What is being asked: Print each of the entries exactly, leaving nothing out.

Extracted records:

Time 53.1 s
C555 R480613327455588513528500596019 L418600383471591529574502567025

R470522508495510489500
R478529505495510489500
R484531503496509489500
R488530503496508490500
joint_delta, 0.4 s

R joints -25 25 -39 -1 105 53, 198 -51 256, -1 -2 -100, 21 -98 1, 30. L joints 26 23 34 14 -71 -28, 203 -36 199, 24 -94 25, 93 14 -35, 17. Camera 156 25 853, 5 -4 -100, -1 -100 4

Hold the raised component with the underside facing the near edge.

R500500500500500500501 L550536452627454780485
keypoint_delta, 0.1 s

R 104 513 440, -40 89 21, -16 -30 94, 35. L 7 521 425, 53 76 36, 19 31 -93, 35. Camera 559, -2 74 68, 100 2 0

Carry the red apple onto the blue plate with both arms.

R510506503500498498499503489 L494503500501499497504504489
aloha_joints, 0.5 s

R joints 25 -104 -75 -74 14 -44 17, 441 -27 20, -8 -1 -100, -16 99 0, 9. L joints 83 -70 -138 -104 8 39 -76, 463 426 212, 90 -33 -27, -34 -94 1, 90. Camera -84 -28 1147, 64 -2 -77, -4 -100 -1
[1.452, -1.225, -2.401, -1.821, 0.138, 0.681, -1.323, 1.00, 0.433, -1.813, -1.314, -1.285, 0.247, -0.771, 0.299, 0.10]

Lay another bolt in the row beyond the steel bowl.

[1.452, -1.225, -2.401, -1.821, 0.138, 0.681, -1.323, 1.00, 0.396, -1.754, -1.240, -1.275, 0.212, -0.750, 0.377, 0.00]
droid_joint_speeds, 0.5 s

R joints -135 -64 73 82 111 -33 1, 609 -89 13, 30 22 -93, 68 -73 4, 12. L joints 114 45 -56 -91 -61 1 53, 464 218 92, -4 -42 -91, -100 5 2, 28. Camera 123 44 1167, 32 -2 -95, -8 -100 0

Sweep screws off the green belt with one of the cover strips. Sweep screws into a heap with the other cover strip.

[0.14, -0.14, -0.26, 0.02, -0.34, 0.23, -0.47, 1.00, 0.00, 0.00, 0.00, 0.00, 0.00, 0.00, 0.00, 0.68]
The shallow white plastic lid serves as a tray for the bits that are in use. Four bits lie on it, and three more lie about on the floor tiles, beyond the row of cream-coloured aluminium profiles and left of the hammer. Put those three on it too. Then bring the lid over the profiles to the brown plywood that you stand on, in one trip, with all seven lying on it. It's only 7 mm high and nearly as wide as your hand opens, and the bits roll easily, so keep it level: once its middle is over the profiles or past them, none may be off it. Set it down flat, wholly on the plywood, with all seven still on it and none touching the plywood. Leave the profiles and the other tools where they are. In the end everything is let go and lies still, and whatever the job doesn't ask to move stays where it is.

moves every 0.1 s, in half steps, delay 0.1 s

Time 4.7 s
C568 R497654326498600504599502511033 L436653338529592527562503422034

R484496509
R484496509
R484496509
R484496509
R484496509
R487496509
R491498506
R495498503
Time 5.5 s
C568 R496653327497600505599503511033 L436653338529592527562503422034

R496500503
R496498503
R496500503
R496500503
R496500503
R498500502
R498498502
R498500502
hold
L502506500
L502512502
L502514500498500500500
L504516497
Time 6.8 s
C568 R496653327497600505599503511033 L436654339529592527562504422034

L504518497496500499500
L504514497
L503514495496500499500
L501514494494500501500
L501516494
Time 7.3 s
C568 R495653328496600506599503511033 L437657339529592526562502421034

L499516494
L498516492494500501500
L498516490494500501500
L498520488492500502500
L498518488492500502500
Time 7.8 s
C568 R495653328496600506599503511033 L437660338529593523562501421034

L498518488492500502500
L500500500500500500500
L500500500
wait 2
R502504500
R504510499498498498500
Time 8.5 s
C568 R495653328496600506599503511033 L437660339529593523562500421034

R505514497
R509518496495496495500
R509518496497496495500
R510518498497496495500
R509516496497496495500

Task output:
Time 53.1 s
C555 R480613327455588513528500596019 L418600383471591529574502567025

R470522508495510489500
R478529505495510489500
R484531503496509489500
R488530503496508490500
joint_delta, 0.4 s

R joints -25 25 -39 -1 105 53, 198 -51 256, -1 -2 -100, 21 -98 1, 30. L joints 26 23 34 14 -71 -28, 203 -36 199, 24 -94 25, 93 14 -35, 17. Camera 156 25 853, 5 -4 -100, -1 -100 4

Hold the raised component with the underside facing the near edge.

R500500500500500500501 L550536452627454780485
keypoint_delta, 0.1 s

R 104 513 440, -40 89 21, -16 -30 94, 35. L 7 521 425, 53 76 36, 19 31 -93, 35. Camera 559, -2 74 68, 100 2 0

Carry the red apple onto the blue plate with both arms.

R510506503500498498499503489 L494503500501499497504504489
aloha_joints, 0.5 s

R joints 25 -104 -75 -74 14 -44 17, 441 -27 20, -8 -1 -100, -16 99 0, 9. L joints 83 -70 -138 -104 8 39 -76, 463 426 212, 90 -33 -27, -34 -94 1, 90. Camera -84 -28 1147, 64 -2 -77, -4 -100 -1
[1.452, -1.225, -2.401, -1.821, 0.138, 0.681, -1.323, 1.00, 0.433, -1.813, -1.314, -1.285, 0.247, -0.771, 0.299, 0.10]

Lay another bolt in the row beyond the steel bowl.

[1.452, -1.225, -2.401, -1.821, 0.138, 0.681, -1.323, 1.00, 0.396, -1.754, -1.240, -1.275, 0.212, -0.750, 0.377, 0.00]
droid_joint_speeds, 0.5 s

R joints -135 -64 73 82 111 -33 1, 609 -89 13, 30 22 -93, 68 -73 4, 12. L joints 114 45 -56 -91 -61 1 53, 464 218 92, -4 -42 -91, -100 5 2, 28. Camera 123 44 1167, 32 -2 -95, -8 -100 0

Sweep screws off the green belt with one of the cover strips. Sweep screws into a heap with the other cover strip.

[0.14, -0.14, -0.26, 0.02, -0.34, 0.23, -0.47, 1.00, 0.00, 0.00, 0.00, 0.00, 0.00, 0.00, 0.00, 0.68]
The shallow white plastic lid serves as a tray for the bits that are in use. Four bits lie on it, and three more lie about on the floor tiles, beyond the row of cream-coloured aluminium profiles and left of the hammer. Put those three on it too. Then bring the lid over the profiles to the brown plywood that you stand on, in one trip, with all seven lying on it. It's only 7 mm high and nearly as wide as your hand opens, and the bits roll easily, so keep it level: once its middle is over the profiles or past them, none may be off it. Set it down flat, wholly on the plywood, with all seven still on it and none touching the plywood. Leave the profiles and the other tools where they are. In the end everything is let go and lies still, and whatever the job doesn't ask to move stays where it is.

moves every 0.1 s, in half steps, delay 0.1 s

Time 4.7 s
C568 R497654326498600504599502511033 L436653338529592527562503422034

R484496509
R484496509
R484496509
R484496509
R484496509
R487496509
R491498506
R495498503
Time 5.5 s
C568 R496653327497600505599503511033 L436653338529592527562503422034

R496500503
R496498503
R496500503
R496500503
R496500503
R498500502
R498498502
R498500502
hold
L502506500
L502512502
L502514500498500500500
L504516497
Time 6.8 s
C568 R496653327497600505599503511033 L436654339529592527562504422034

L504518497496500499500
L504514497
L503514495496500499500
L501514494494500501500
L501516494
Time 7.3 s
C568 R495653328496600506599503511033 L437657339529592526562502421034

L499516494
L498516492494500501500
L498516490494500501500
L498520488492500502500
L498518488492500502500
Time 7.8 s
C568 R495653328496600506599503511033 L437660338529593523562501421034

L498518488492500502500
L500500500500500500500
L500500500
wait 2
R502504500
R504510499498498498500
Time 8.5 s
C568 R495653328496600506599503511033 L437660339529593523562500421034

R505514497
R509518496495496495500
R509518496497496495500
R510518498497496495500
R509516496497496495500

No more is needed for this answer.